Fixed width ASCII file - Chinese Chars

anu123 · Post by **anu123** » Thu Feb 07, 2013 10:14 pm

Hello,

I am creating the target file as fixed width (ASCII) with Sequential file stage.I have one field where i get Chinese chars , in any record when i have Chinese chars in that filed then it is moving the value of next filed to right , so record format is going wrong.

I am using UTF-8 in the job properties level
I have Unicode for that specific field across the job.
Filed Length is 100

Please help me to fix the issue .

Thanks

ray.wurlod · Post by **ray.wurlod** » Thu Feb 07, 2013 10:43 pm

All specifications should be in CHARACTERS. So the number of bytes per character is not an issue.
Do your data contain any double-width Chinese characters (that is, characters that take up two display positions, such as "double happy")? If so that might be affecting your file format.
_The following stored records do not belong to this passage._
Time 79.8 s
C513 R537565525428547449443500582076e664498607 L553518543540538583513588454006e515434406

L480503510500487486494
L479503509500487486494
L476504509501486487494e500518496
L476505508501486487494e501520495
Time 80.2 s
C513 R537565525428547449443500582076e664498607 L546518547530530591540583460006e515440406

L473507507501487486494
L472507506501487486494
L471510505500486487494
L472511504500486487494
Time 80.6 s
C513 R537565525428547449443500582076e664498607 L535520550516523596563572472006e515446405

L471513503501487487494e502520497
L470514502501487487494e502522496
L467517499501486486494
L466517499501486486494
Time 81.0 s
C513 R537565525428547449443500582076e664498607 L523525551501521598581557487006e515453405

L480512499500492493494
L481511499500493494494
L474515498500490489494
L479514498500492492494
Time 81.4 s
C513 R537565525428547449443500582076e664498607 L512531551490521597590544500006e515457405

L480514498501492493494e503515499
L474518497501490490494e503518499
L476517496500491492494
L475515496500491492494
anu123 · Post by **anu123** » Fri Feb 08, 2013 10:21 am

ray.wurlod wrote:All specifications should be in CHARACTERS. So the number of bytes per character is not an issue.
Do your data contain any double-width Chinese characters (that is, characters that take up two display positions, such as "double happy")? If so that might be affecting your file format.

Hi Ray,

Thank You so much ,

I have CHAR for all fields , you are right l have double-width Chinese Chars. Is it possible to Trim the value to fit as length specified ? is there any specific function to Trim the Chinese char ?

eph · Post by **eph** » Fri Feb 08, 2013 11:24 am

Hi,

I suggest you take a look at this technote (which is also true for 9.1 and for any application/program) :
http://www-01.ibm.com/support/docview.w ... wg21455000

It is definitely not possible to read a fixed length file using an unfixed character set length (like all UTF-xx). You should use only fixed-length encoding like ISO-8859-xx.
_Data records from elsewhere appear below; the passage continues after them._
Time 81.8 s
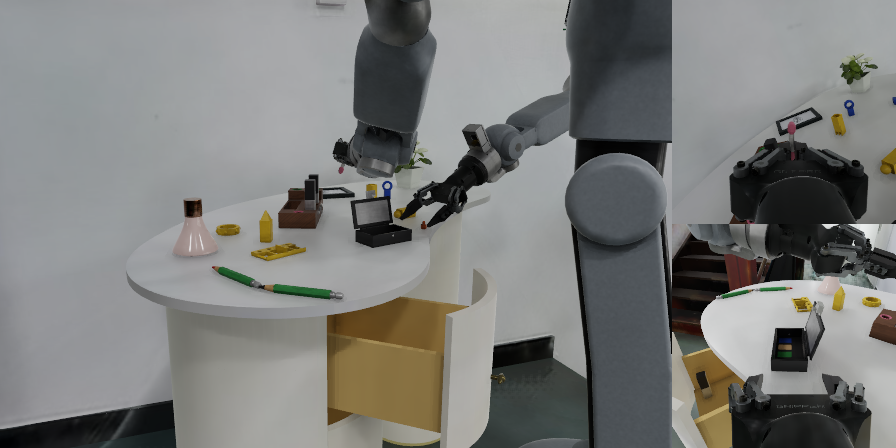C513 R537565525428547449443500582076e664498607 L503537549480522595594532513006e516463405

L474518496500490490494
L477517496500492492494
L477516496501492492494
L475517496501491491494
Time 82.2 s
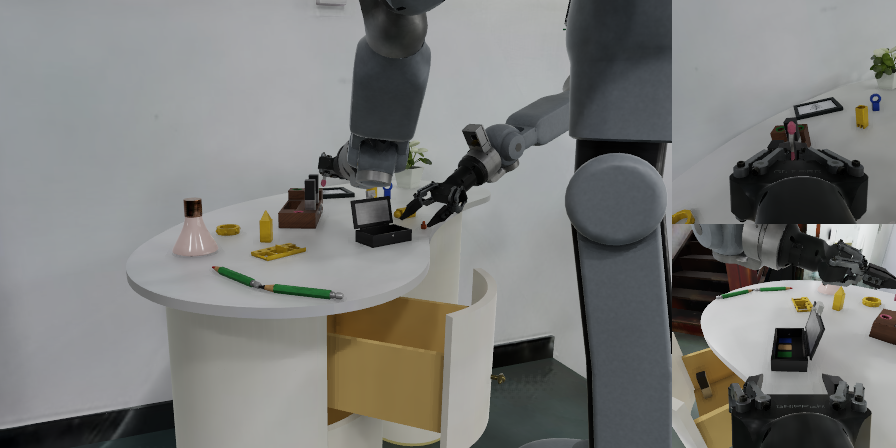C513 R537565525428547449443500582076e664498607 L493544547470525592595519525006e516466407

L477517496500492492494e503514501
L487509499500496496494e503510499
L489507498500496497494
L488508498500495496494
Check on wikipedia for alternatives.

Eric

anu123 · Post by **anu123** » Fri Feb 08, 2013 11:32 am

Hi Eric,

I am trying to write to the file (Target) , suggest me ..thanks

eph · Post by **eph** » Mon Feb 11, 2013 2:52 am

Hi,

I don't think this is possible as noted in this technote :
http://www-01.ibm.com/support/docview.w ... wg21485843

Hence, a fixed length text file is not possible to generate with UTF-8.
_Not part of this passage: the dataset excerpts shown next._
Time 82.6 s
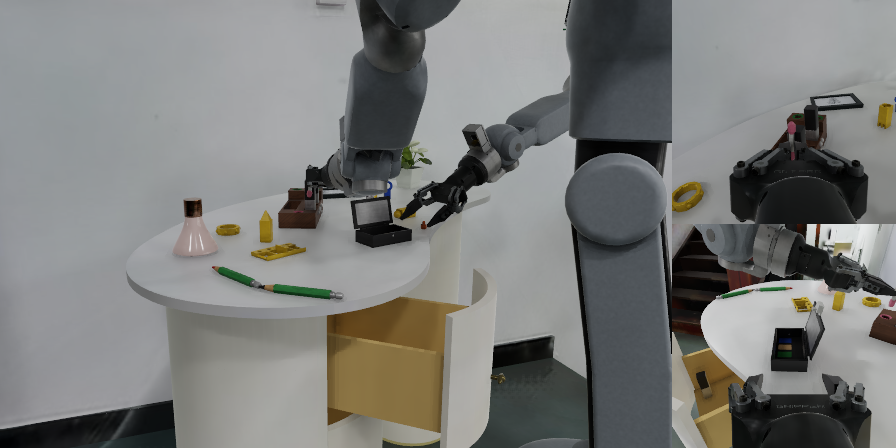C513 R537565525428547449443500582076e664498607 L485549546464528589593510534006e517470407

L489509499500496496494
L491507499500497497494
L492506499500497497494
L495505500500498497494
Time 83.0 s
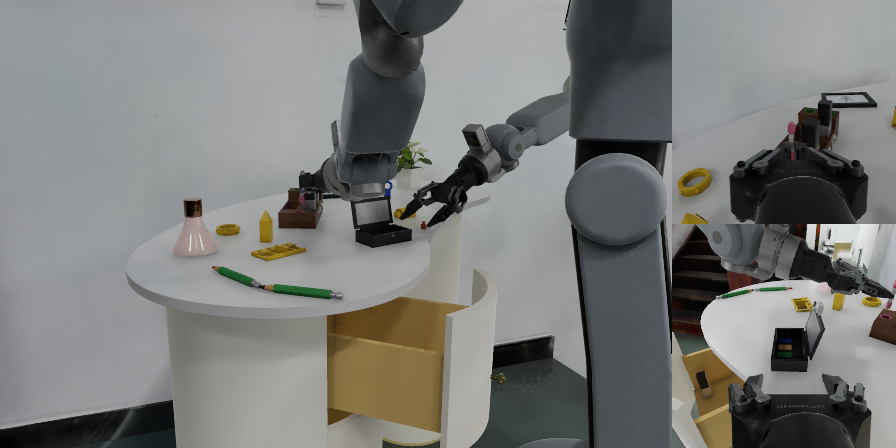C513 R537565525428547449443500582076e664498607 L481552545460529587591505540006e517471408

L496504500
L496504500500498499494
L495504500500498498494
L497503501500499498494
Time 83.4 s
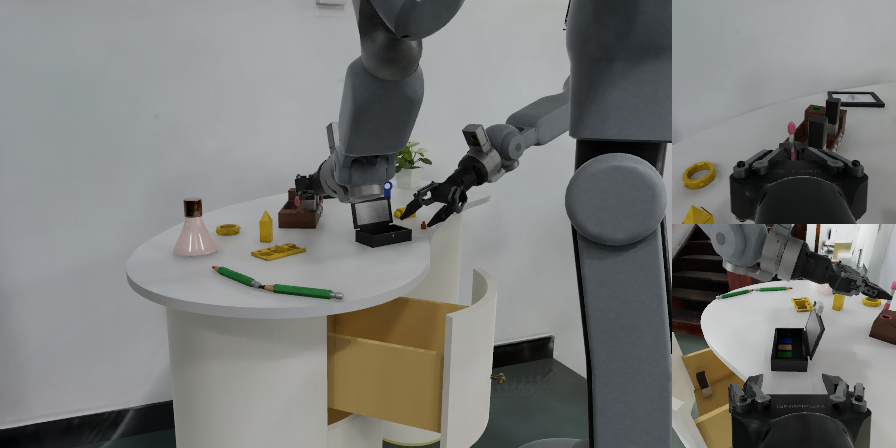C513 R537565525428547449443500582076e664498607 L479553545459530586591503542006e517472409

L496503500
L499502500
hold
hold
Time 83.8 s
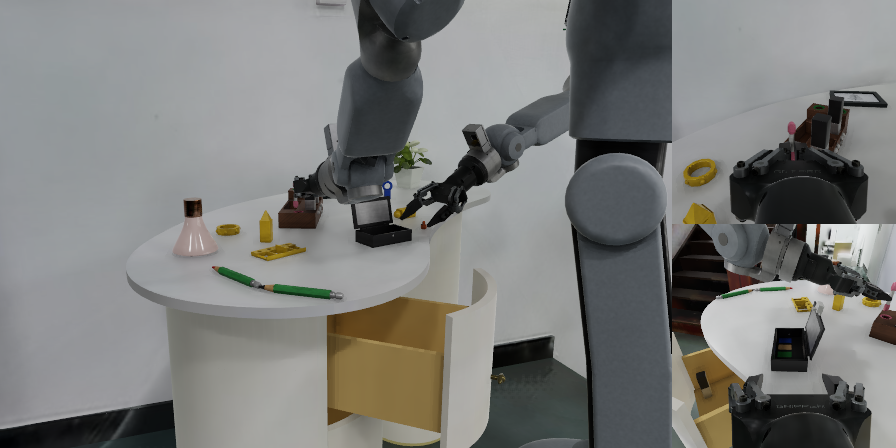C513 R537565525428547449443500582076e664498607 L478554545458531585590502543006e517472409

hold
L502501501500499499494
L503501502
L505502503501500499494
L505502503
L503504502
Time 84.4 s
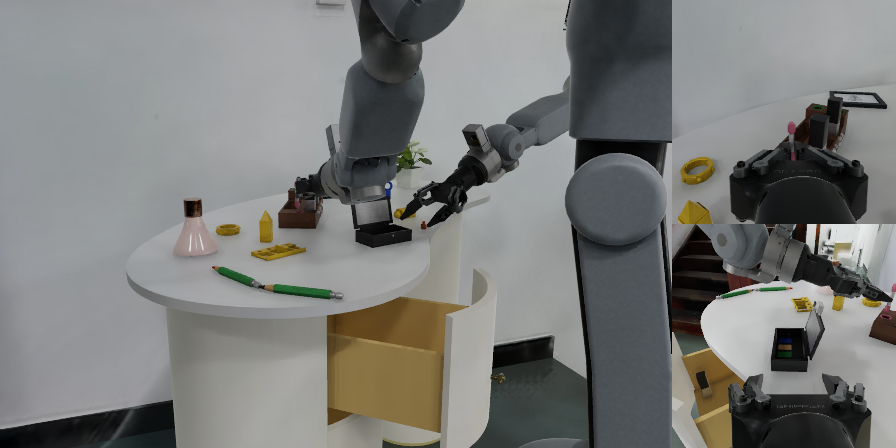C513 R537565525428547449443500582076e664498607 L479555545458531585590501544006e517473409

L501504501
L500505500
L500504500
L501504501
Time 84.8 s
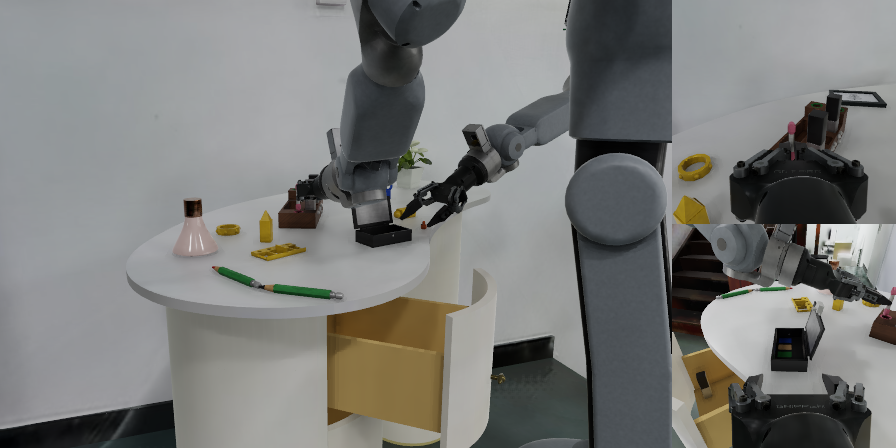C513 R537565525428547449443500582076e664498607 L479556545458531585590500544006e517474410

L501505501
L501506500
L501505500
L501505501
Maybe someone else could give you a way to do it.

Eric

ray.wurlod · Post by **ray.wurlod** » Mon Feb 11, 2013 1:09 pm

You cannot trim a double-width character to make it smaller. It's called double width because it has so many strokes that it occupies more space than a regular character. (Or it's deliberately double width for the purposes of beauty in typography, such as the double width space.)